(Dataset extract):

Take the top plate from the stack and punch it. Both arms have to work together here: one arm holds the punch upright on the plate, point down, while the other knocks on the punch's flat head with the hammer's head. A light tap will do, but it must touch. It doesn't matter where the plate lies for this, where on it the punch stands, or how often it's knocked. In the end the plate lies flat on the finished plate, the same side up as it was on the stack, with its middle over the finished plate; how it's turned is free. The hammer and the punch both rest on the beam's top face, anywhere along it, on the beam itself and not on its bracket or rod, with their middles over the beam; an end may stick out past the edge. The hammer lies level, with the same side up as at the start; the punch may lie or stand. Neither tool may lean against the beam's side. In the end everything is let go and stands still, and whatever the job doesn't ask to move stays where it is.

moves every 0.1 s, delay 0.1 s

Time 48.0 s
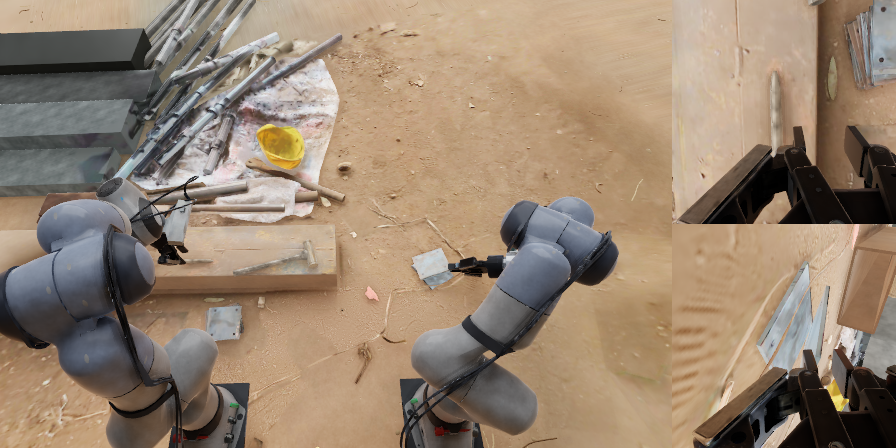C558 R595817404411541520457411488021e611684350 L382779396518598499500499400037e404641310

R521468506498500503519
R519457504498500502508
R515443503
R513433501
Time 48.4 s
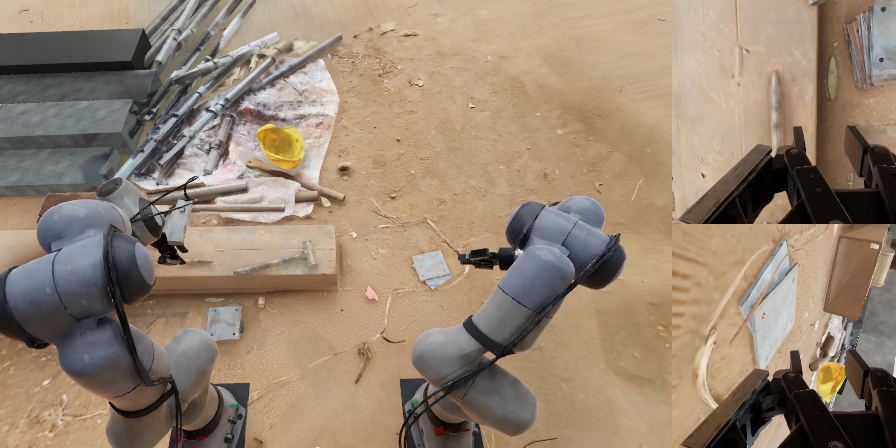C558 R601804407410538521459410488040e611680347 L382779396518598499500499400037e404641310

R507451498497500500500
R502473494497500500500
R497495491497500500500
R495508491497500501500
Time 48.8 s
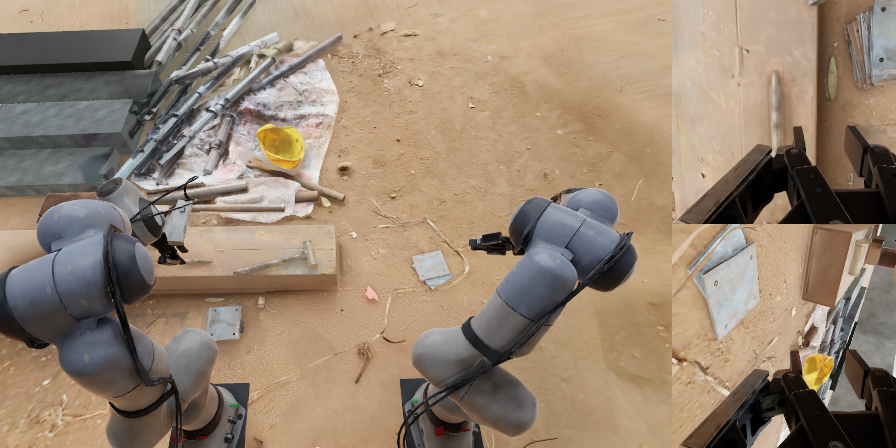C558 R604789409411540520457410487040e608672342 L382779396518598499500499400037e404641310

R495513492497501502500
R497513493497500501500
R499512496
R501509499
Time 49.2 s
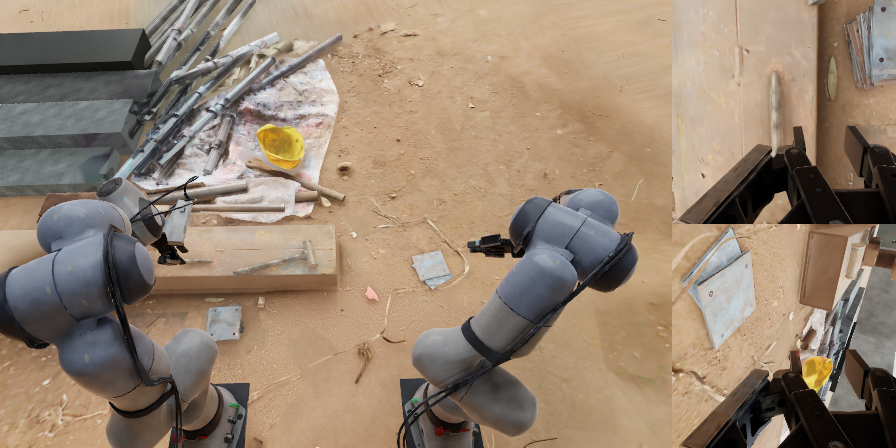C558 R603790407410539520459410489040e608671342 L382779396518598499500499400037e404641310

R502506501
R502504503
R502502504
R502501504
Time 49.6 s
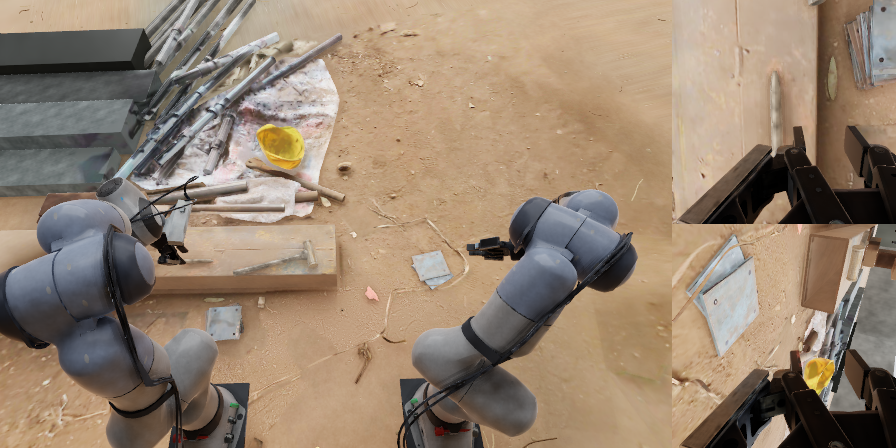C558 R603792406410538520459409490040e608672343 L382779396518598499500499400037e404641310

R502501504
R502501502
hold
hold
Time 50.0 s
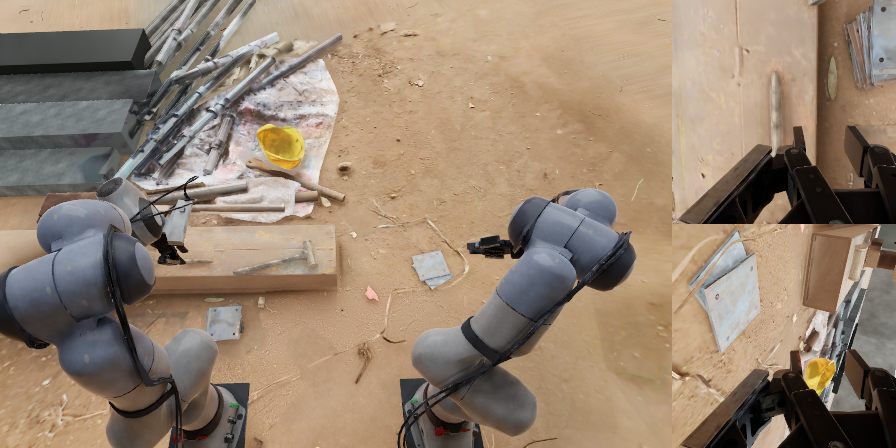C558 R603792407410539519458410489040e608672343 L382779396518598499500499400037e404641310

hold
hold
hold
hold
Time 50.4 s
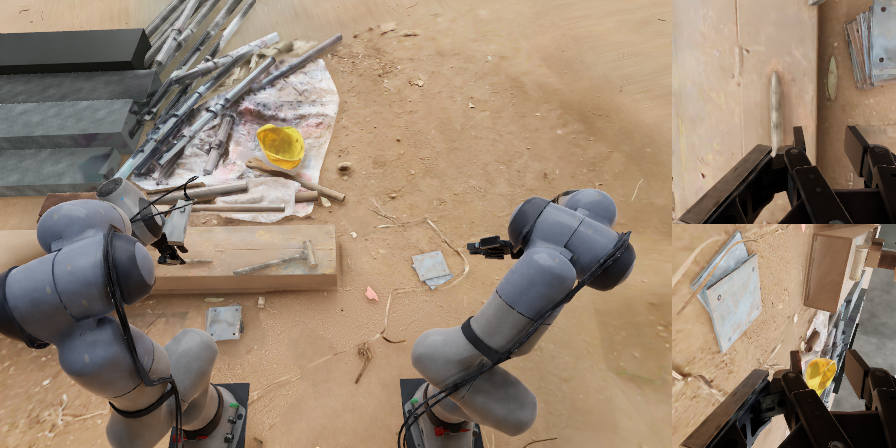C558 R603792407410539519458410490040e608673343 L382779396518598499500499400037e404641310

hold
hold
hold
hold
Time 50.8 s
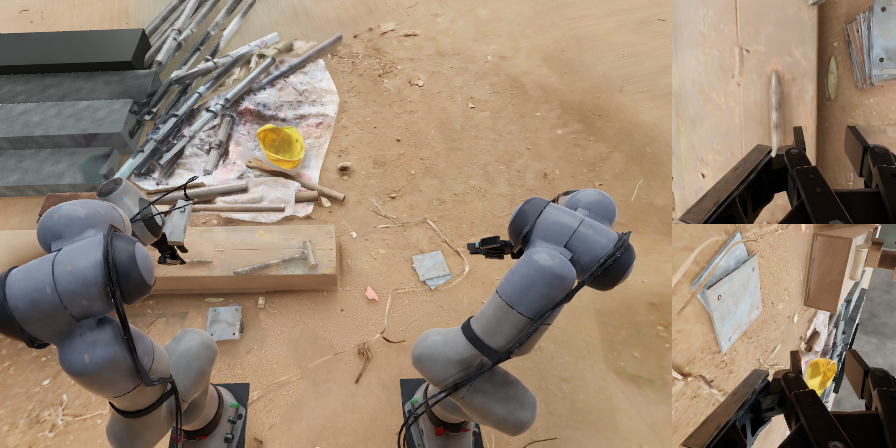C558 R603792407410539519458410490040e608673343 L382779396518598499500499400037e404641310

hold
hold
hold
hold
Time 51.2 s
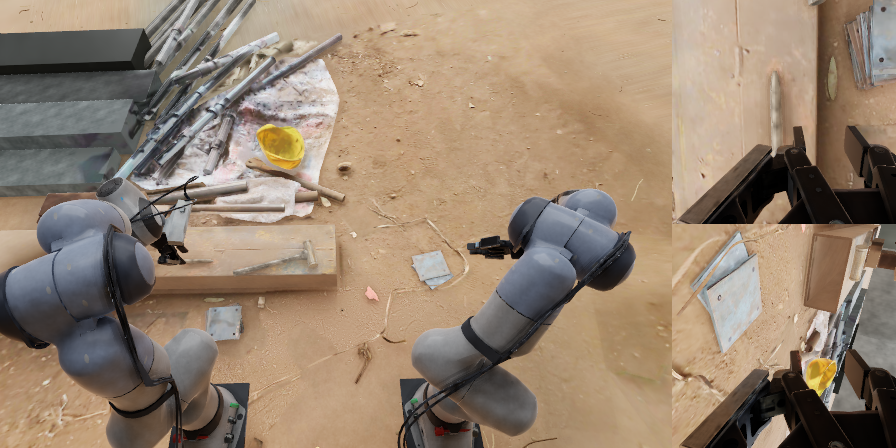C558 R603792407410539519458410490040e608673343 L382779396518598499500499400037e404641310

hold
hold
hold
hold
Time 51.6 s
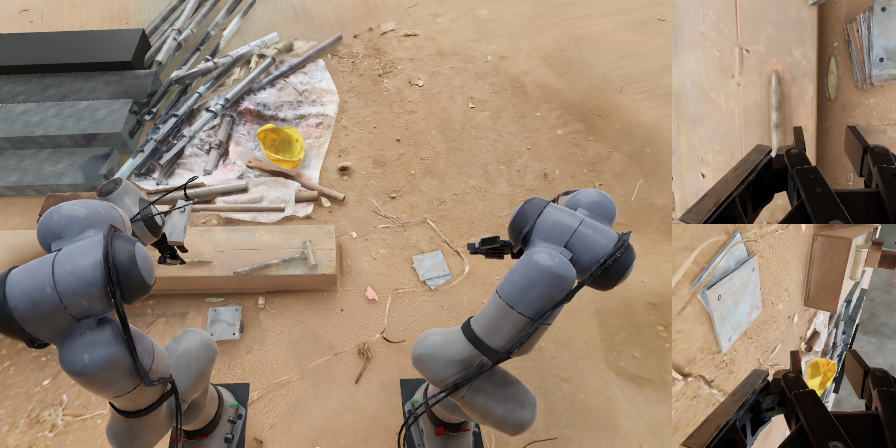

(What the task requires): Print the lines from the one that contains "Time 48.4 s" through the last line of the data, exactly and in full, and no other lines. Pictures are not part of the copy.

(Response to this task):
Time 48.4 s
C558 R601804407410538521459410488040e611680347 L382779396518598499500499400037e404641310

R507451498497500500500
R502473494497500500500
R497495491497500500500
R495508491497500501500
Time 48.8 s
C558 R604789409411540520457410487040e608672342 L382779396518598499500499400037e404641310

R495513492497501502500
R497513493497500501500
R499512496
R501509499
Time 49.2 s
C558 R603790407410539520459410489040e608671342 L382779396518598499500499400037e404641310

R502506501
R502504503
R502502504
R502501504
Time 49.6 s
C558 R603792406410538520459409490040e608672343 L382779396518598499500499400037e404641310

R502501504
R502501502
hold
hold
Time 50.0 s
C558 R603792407410539519458410489040e608672343 L382779396518598499500499400037e404641310

hold
hold
hold
hold
Time 50.4 s
C558 R603792407410539519458410490040e608673343 L382779396518598499500499400037e404641310

hold
hold
hold
hold
Time 50.8 s
C558 R603792407410539519458410490040e608673343 L382779396518598499500499400037e404641310

hold
hold
hold
hold
Time 51.2 s
C558 R603792407410539519458410490040e608673343 L382779396518598499500499400037e404641310

hold
hold
hold
hold
Time 51.6 s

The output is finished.